5.5 Event-Sourced Aggregate Example

public final class QuoteAggregate {

    private QuoteId id;
    private QuoteStatus status = QuoteStatus.DRAFT;
    private long version = 0;

    public List<QuoteEvent> handle(ApproveQuote command) {
        if (status != QuoteStatus.PRICED) {
            throw new InvalidTransitionException(status, QuoteStatus.APPROVED);
        }

        return List.of(new QuoteApproved(
                command.quoteId(),
                version + 1,
                command.approvedBy(),
                command.reason(),
                Instant.now()
        ));
    }

    public void apply(QuoteEvent event) {
        switch (event) {
            case QuoteApproved approved -> {
                this.id = approved.quoteId();
                this.status = QuoteStatus.APPROVED;
                this.version = approved.aggregateVersion();
            }
            case QuoteRejected rejected -> {
                this.id = rejected.quoteId();
                this.status = QuoteStatus.REJECTED;
                this.version = rejected.aggregateVersion();
            }
            default -> throw new UnsupportedEventException(event.type());
        }
    }
}

The aggregate does not mutate state directly as the primary durable operation. It emits events. The persisted event stream becomes the truth.

6. CQRS with Kafka

Command Query Responsibility Segregation separates the write model from one or more read models.

Kafka is useful because read models can subscribe to event streams and build query-optimized projections.

6.1 Read Model Examples

Projection	Storage	Purpose
Quote search index	Elasticsearch/OpenSearch	Filter and search quotes.
Customer quote summary	PostgreSQL/Redis	Fast customer dashboard.
Compliance audit view	PostgreSQL/object storage	Explain lifecycle transitions.
Fulfillment queue	Kafka topic/table	Trigger downstream work.
Revenue analytics	Warehouse/lakehouse	BI and trend analysis.

6.2 Projection Invariant

A projection is disposable if it can be rebuilt from retained events.

This is a powerful operational idea.
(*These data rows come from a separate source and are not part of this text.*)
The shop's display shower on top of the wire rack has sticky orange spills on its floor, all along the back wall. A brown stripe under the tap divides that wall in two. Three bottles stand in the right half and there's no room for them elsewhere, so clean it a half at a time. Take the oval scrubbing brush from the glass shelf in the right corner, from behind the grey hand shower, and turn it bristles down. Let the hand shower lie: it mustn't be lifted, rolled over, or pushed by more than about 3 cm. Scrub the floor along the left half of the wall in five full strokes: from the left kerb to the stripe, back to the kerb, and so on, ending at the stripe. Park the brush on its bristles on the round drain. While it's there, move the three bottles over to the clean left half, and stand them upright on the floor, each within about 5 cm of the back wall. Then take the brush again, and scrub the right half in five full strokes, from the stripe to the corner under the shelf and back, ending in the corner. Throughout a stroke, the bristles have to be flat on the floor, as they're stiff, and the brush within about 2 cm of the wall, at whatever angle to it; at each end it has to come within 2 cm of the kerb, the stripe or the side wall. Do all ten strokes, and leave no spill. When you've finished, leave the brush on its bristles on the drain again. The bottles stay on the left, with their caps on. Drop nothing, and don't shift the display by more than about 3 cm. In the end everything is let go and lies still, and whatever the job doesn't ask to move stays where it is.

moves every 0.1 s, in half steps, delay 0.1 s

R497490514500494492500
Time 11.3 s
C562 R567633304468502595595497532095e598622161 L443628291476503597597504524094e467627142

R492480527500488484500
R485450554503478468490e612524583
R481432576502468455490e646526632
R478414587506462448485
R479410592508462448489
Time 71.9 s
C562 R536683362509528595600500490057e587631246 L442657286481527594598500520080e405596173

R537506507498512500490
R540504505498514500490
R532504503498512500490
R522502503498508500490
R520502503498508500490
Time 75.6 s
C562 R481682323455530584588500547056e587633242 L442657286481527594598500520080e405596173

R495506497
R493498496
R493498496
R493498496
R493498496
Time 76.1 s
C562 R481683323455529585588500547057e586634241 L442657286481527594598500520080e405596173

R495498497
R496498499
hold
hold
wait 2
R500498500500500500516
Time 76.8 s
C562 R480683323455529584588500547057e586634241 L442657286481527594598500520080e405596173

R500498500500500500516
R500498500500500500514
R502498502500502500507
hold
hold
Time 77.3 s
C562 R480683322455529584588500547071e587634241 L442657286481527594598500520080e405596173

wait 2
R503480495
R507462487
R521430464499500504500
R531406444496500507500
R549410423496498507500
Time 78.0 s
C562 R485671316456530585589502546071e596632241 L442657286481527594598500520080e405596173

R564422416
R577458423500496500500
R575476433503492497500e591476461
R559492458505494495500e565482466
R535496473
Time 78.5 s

It changes how we treat bugs:

fix projection code;
reset consumer offset or create new consumer group;
replay from historical events;
rebuild the read model;
compare old and new projection;
swap traffic after validation.

But this only works if event retention, schema compatibility, and replay side effects are designed correctly.

6.3 Projection Consumer Pattern

public final class QuoteSummaryProjector {

    private final QuoteSummaryRepository repository;

    public void handle(QuoteEvent event) {
        switch (event) {
            case QuoteCreated e -> repository.upsertCreated(e.quoteId(), e.customerId(), e.createdAt());
            case QuotePriced e -> repository.updatePrice(e.quoteId(), e.totalAmount(), e.currency(), e.pricedAt());
            case QuoteApproved e -> repository.markApproved(e.quoteId(), e.approvedBy(), e.approvedAt());
            case QuoteRejected e -> repository.markRejected(e.quoteId(), e.rejectedBy(), e.reason(), e.rejectedAt());
        }
    }
}

The projection must be idempotent. Replay means the same event may be applied again.

6.4 Idempotent Projection SQL

CREATE TABLE quote_projection_applied_events (
    event_id UUID PRIMARY KEY,
    applied_at TIMESTAMPTZ NOT NULL DEFAULT now()
);

-- transaction boundary:
-- 1. insert event_id into applied table
-- 2. update projection
-- 3. commit offset only after transaction commits

Pseudo-code:

@Transactional
public void apply(QuoteApproved event) {
    int inserted = appliedEventMapper.insertIfAbsent(event.eventId());
    if (inserted == 0) {
        return;
    }

    quoteSummaryMapper.markApproved(
            event.quoteId(),
            event.approvedBy(),
            event.approvedAt()
    );
}

Idempotency belongs in the projection’s durable store, not only in memory.

7. Compacted Topics as Current-State Streams

Kafka log compaction retains the latest value for a key, eventually removing older records with the same key. This makes compacted topics useful for current-state distribution.

Example topics:

customer.profile.current.v1;
product.catalog.current.v1;
quote.status.current.v1;
tenant.configuration.current.v1;
risk.policy.current.v1.

7.1 Compaction Is Not Event History

A compacted topic is not a complete event history.

If key Q-1001 has values:

DRAFT;
PRICED;
APPROVED;
CANCELLED.

Compaction may eventually leave only the latest value:

{
  "quoteId": "Q-1001",
  "status": "CANCELLED"
}

That is useful for reconstructing current state. It is not sufficient for audit history.

7.2 Tombstones

A tombstone is a record with a key and a null value. In compacted topics, tombstones represent deletion markers.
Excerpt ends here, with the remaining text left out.